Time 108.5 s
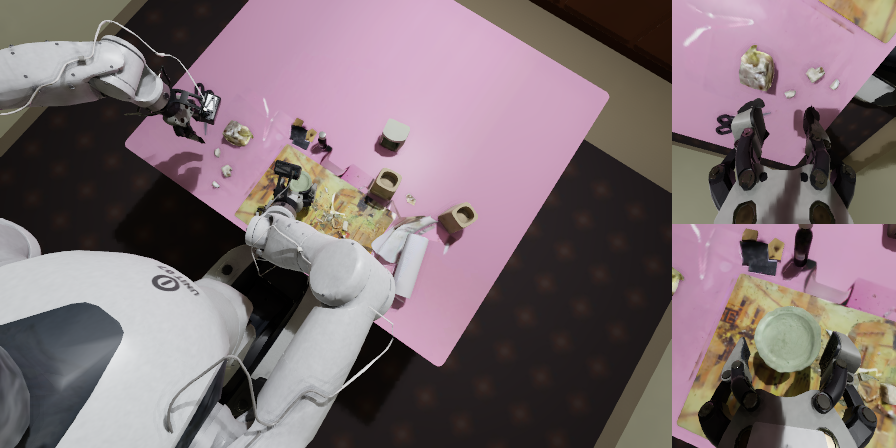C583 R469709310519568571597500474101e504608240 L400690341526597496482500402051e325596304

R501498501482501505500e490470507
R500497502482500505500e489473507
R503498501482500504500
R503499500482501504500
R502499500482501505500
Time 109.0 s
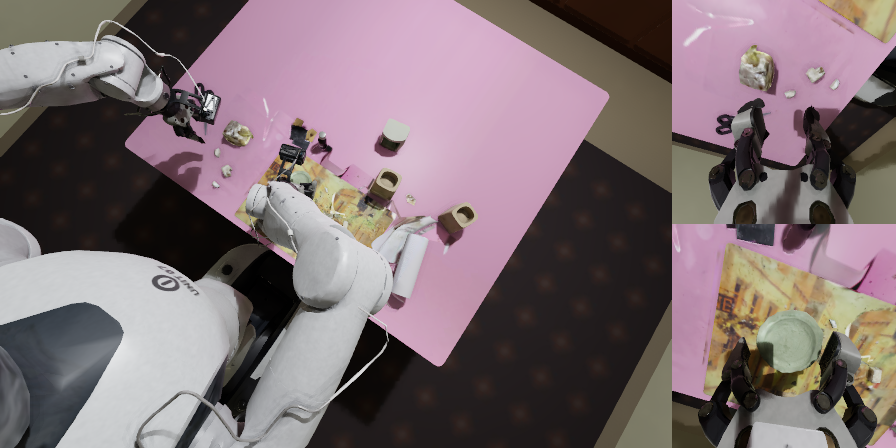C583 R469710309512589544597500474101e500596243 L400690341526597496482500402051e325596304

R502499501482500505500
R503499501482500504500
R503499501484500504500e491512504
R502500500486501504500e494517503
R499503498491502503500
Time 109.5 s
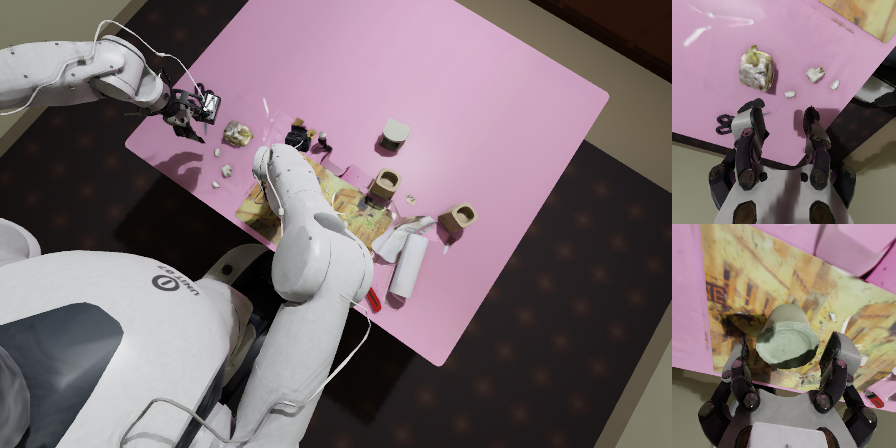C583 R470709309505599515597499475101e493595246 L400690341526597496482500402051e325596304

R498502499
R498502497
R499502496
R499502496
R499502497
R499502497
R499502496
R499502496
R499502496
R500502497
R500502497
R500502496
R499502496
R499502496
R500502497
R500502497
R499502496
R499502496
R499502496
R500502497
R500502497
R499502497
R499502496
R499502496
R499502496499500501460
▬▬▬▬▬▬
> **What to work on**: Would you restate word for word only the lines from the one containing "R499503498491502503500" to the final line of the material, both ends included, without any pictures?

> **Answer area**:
R499503498491502503500
Time 109.5 s
C583 R470709309505599515597499475101e493595246 L400690341526597496482500402051e325596304

R498502499
R498502497
R499502496
R499502496
R499502497
R499502497
R499502496
R499502496
R499502496
R500502497
R500502497
R500502496
R499502496
R499502496
R500502497
R500502497
R499502496
R499502496
R499502496
R500502497
R500502497
R499502497
R499502496
R499502496
R499502496499500501460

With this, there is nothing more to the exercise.